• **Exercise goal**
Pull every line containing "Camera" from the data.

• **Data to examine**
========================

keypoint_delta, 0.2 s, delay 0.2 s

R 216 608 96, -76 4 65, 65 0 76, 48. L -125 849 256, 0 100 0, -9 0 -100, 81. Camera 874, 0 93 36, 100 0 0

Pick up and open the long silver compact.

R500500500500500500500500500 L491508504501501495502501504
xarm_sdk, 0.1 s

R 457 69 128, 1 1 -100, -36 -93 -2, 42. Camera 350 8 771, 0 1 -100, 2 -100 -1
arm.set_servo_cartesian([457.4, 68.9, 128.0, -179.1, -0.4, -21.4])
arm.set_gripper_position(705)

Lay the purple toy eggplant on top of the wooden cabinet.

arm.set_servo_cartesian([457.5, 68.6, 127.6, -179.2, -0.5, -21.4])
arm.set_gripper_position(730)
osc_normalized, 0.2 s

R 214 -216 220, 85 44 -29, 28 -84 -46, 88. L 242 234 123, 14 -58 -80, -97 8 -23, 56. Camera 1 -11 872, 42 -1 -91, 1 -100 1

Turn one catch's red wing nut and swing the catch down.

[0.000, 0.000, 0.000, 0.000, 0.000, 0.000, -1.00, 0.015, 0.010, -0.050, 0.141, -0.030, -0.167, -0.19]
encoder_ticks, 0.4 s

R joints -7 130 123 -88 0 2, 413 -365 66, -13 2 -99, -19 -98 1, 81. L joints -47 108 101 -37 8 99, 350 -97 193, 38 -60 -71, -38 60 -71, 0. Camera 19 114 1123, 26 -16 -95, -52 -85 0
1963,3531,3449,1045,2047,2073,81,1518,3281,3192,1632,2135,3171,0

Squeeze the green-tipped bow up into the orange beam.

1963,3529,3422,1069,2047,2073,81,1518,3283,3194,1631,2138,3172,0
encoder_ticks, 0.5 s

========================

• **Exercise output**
R 216 608 96, -76 4 65, 65 0 76, 48. L -125 849 256, 0 100 0, -9 0 -100, 81. Camera 874, 0 93 36, 100 0 0
R 457 69 128, 1 1 -100, -36 -93 -2, 42. Camera 350 8 771, 0 1 -100, 2 -100 -1
R 214 -216 220, 85 44 -29, 28 -84 -46, 88. L 242 234 123, 14 -58 -80, -97 8 -23, 56. Camera 1 -11 872, 42 -1 -91, 1 -100 1
R joints -7 130 123 -88 0 2, 413 -365 66, -13 2 -99, -19 -98 1, 81. L joints -47 108 101 -37 8 99, 350 -97 193, 38 -60 -71, -38 60 -71, 0. Camera 19 114 1123, 26 -16 -95, -52 -85 0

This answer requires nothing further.